I just ran across this on Mario Piperni‘s site.  It speaks volumes about the phony small government tea party folks.  It’s all about the “save the fetus, starve the child” syndrome…

Mario Piperni

From the party of smaller government…

Rick Santorum:

“One of the things I will talk about, that no president has talked about before, is I think the dangers of contraception in this country. It’s not okay. It’s a license to do things in a sexual realm that is counter to how things are supposed to be

“[Sex] is supposed to be within marriage. It’s supposed to be for purposes that are yes, conjugal…but also procreative. That’s the perfect way that a sexual union should happen…This is special and it needs to be seen as special.”

Herman Cain:

I support life from conception. No people shouldn’t be free to abort because if we don’t protect the sanctity of life from conception, we will also start to play God relative to life at the end of life.

Michele Bachmann:

I am 100 percent pro-life. I’ve given birth to five babies, an I’ve taken 23 foster children into my home. I believe in the dignity of life from conception until natural death. I believe in the sanctity of human life. Our Declaration of Independence said it’s a creator who endowed us with inalienable rights given to us from God, not from government. And the first of those rights is life. And I stand for that right. I stand for the right to life.

Rick Perry:

“I’m proud to fight for and was proud to sign a budget that defunded Planned Parenthood in Texas.Our obligation is not only to protect life and bestow freedom on future generations, but it’s also to instill character.”

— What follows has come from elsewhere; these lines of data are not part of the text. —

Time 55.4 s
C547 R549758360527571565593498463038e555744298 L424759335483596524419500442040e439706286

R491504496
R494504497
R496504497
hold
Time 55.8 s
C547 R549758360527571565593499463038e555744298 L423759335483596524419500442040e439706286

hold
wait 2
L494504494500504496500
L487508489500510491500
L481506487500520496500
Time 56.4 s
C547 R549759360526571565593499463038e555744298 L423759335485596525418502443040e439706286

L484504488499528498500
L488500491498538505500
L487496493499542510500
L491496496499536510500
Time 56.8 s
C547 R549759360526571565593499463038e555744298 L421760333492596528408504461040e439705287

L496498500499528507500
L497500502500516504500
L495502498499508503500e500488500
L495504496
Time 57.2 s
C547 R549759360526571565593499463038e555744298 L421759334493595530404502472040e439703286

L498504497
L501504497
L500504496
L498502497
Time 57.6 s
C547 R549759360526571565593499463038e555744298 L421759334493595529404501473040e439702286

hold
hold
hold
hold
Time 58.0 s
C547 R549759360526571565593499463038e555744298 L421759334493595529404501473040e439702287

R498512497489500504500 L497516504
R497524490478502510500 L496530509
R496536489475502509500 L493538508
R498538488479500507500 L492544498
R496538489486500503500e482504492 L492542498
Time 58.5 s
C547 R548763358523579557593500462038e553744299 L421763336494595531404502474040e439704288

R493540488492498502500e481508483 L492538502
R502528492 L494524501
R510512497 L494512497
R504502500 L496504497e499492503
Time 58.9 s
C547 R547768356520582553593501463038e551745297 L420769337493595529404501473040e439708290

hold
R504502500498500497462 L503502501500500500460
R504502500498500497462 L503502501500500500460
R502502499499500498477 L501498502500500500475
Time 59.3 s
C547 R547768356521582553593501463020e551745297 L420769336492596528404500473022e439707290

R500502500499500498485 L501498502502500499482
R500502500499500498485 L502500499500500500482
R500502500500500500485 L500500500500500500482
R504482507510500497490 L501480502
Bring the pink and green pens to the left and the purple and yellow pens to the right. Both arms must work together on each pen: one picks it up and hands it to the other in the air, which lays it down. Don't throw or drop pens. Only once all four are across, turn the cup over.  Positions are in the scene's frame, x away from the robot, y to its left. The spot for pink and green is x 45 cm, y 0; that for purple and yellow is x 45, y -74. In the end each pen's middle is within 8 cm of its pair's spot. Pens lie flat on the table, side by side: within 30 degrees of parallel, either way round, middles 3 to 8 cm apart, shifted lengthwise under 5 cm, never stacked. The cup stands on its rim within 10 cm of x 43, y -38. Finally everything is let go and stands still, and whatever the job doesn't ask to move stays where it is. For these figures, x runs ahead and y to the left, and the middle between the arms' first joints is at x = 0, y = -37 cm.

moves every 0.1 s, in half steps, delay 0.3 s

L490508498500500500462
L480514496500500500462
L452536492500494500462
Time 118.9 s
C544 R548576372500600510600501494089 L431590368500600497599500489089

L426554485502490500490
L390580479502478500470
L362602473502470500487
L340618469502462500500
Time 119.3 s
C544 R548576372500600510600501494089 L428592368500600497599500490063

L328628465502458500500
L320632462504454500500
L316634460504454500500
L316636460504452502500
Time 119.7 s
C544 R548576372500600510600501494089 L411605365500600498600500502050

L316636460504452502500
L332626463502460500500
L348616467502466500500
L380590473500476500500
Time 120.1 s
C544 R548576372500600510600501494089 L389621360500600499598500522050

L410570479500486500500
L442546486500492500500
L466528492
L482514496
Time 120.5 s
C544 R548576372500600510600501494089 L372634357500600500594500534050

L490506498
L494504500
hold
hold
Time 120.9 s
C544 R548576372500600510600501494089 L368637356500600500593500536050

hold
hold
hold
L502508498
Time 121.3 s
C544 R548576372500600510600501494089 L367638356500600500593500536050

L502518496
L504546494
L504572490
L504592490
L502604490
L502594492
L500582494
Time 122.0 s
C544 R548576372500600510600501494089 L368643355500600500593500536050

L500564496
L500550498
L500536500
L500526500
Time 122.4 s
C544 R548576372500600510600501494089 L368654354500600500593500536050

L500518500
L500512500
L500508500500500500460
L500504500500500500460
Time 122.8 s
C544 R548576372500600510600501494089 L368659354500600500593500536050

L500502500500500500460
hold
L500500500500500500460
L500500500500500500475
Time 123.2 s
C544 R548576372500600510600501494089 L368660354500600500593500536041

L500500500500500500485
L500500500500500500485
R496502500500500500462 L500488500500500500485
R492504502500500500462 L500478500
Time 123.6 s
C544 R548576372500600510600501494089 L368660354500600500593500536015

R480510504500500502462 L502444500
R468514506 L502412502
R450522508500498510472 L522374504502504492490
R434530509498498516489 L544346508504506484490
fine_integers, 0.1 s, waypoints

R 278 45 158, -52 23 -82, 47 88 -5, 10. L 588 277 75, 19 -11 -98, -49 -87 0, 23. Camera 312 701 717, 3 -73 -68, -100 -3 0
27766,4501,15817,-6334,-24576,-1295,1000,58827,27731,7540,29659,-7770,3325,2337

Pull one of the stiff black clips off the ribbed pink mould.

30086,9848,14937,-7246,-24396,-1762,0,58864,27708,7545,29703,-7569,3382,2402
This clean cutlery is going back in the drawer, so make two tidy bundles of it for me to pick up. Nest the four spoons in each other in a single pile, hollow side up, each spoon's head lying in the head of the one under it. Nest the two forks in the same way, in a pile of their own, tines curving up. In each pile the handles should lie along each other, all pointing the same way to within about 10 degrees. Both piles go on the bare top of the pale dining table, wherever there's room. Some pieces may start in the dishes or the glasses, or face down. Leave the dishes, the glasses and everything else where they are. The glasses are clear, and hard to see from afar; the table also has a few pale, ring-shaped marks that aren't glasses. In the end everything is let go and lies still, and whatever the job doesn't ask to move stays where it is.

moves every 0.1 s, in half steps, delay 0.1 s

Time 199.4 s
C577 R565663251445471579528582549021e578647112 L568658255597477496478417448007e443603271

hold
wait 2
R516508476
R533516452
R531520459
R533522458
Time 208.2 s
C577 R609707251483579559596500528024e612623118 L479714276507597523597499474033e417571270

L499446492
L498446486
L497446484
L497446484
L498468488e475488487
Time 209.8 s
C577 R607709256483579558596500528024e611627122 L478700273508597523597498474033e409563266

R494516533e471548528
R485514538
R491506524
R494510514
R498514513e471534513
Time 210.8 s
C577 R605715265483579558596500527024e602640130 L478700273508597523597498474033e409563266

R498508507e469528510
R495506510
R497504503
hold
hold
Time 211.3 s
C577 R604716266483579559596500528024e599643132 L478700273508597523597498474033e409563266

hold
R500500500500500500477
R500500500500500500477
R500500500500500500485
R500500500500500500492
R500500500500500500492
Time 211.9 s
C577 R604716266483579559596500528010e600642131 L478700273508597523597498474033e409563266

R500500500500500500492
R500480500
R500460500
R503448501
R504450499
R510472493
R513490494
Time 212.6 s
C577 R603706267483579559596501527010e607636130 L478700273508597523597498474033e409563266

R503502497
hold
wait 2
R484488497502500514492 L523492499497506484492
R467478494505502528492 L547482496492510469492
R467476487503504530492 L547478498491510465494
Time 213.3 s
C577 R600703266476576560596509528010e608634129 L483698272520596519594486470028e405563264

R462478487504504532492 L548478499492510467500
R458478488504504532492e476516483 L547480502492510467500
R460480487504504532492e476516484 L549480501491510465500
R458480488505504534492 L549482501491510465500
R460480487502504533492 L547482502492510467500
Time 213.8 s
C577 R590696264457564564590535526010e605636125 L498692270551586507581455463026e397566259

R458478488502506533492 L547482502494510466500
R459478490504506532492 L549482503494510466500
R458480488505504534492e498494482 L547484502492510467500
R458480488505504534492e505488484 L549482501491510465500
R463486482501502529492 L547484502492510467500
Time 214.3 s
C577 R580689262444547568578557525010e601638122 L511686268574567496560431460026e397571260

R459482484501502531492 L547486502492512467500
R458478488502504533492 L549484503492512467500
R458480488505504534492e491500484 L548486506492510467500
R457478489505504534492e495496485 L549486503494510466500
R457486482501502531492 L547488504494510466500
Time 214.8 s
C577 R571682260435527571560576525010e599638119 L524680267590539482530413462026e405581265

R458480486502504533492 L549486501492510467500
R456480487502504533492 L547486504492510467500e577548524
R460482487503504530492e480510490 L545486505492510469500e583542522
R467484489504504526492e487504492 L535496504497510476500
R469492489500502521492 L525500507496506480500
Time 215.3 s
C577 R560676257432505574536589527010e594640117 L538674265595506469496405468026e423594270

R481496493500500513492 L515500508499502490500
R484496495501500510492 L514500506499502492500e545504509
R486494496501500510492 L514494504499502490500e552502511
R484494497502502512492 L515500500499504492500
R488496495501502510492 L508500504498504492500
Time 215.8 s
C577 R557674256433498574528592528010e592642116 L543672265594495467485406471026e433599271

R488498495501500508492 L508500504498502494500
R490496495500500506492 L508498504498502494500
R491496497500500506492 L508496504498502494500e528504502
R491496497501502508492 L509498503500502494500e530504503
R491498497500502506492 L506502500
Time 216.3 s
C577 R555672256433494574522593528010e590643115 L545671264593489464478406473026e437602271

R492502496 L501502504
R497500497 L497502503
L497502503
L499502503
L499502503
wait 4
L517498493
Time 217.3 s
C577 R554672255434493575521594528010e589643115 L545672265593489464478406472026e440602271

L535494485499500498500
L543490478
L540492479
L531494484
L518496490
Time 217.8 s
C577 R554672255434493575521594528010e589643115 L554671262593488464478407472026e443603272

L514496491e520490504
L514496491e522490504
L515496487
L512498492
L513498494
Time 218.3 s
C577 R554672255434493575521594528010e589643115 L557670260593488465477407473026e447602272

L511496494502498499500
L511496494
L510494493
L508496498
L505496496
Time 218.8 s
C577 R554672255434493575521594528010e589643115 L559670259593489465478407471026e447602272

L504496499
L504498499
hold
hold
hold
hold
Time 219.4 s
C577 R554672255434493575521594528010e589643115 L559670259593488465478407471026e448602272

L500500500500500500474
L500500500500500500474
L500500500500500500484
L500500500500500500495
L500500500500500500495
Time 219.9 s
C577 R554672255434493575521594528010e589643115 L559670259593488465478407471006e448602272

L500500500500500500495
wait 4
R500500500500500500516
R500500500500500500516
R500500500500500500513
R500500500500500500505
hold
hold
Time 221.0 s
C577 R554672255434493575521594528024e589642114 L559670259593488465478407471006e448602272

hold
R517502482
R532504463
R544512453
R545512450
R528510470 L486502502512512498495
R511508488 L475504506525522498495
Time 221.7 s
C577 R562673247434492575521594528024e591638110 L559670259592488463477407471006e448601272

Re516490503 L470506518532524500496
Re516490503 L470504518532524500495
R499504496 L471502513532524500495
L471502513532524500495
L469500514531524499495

Conservatives and Republicans are the people who will tell you that government has no right to force health insurance upon you but it does have the right to tell you with whom you can have sex with, when you can have sex and the manner in which you do so.  Further, many of them will tell you that should a woman become pregnant and regardless of the manner in which it happened (consensual, rape, incest…doesn’t matter), shemust give birth to that child.  Americans, they insist, must live their lives by the moral and religious standards set forth by the likes of Santorum and Bachmann.

In essence, as the illustration above suggests, Republicans and conservatives are on a campaign to shrink government to the size that fits into the uterus of every woman in America.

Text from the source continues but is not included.